The logging process may then start writing to the original logfilename from the beginning - thus you lose an entire logfile worth of data. According to the comments in this perl example of a tail utility: http://www.thbz.org/ppt/tail ; closing & reopening files many times a second is a viable option. This would certainly reduce the chance of a tail utility disrupting log-rotation - but I assume there is still a small possibility of it happening.

The only solution I could think of was to create a copy of the monitored file when you start tailing, and store the new chunks as they arrive - then if you detect a file shrinkage, but the subsequent filename in the log-rotation is missing you write your received data to the file you put aside, and rename it to the next logfilename. (but assuming what rotation naming scheme? logfilename1.log ? logfilename.log1 ? time-based?) This still leaves the possibility of losing a few lines at the end of the log if the logging process does a rotation straight after writing some lines and your tail polling interval is large enough to miss them.

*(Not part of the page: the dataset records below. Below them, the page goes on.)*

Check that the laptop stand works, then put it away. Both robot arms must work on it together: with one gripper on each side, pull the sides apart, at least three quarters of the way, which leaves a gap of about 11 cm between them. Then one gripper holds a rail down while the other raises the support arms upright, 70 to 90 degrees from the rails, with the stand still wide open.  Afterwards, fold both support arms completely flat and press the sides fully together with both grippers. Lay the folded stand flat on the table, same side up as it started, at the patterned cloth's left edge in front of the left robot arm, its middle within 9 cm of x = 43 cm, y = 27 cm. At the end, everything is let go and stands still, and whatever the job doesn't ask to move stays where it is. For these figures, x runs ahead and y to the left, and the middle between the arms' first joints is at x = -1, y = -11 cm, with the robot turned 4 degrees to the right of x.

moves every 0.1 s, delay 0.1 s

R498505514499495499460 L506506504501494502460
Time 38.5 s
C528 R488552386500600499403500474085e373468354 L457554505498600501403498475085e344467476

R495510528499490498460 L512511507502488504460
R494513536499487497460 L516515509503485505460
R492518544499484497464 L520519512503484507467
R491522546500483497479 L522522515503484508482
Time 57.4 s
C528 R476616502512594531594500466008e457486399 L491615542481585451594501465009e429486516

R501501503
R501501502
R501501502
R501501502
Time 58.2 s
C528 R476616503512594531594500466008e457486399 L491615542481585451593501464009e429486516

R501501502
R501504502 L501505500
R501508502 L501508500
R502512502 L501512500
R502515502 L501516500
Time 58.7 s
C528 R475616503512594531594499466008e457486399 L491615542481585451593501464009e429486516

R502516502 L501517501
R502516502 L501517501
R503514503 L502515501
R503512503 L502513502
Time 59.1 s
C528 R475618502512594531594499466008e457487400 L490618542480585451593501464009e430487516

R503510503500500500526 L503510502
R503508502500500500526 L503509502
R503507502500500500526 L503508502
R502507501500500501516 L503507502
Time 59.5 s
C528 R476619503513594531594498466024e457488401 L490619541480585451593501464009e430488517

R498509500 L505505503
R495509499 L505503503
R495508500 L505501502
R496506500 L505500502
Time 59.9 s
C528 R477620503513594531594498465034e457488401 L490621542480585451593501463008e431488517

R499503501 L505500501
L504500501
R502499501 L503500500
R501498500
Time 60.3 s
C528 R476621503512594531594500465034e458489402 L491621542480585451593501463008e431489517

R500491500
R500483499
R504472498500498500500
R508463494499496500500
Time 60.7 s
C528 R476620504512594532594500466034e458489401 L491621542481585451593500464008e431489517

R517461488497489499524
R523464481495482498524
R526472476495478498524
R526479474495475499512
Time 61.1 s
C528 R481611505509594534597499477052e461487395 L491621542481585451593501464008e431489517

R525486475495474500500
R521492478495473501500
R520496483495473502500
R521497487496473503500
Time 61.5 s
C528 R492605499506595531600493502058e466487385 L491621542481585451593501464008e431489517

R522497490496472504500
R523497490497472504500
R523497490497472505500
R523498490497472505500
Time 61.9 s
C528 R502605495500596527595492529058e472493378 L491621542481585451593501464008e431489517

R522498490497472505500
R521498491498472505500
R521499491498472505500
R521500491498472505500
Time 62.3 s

Assuming no control over the logging process, what is the standard way of dealing with this in a tail-like program?

Presumably it's really the responsibility of the logger to do better checking during its rotation - but I don't trust all loggers to behave correctly - and I've already found one that doesn't. I hope I'm missing something obvious.. or am just plain mistaken in my understanding of what's going on.. is there a truly 'safe' way to monitor logfiles?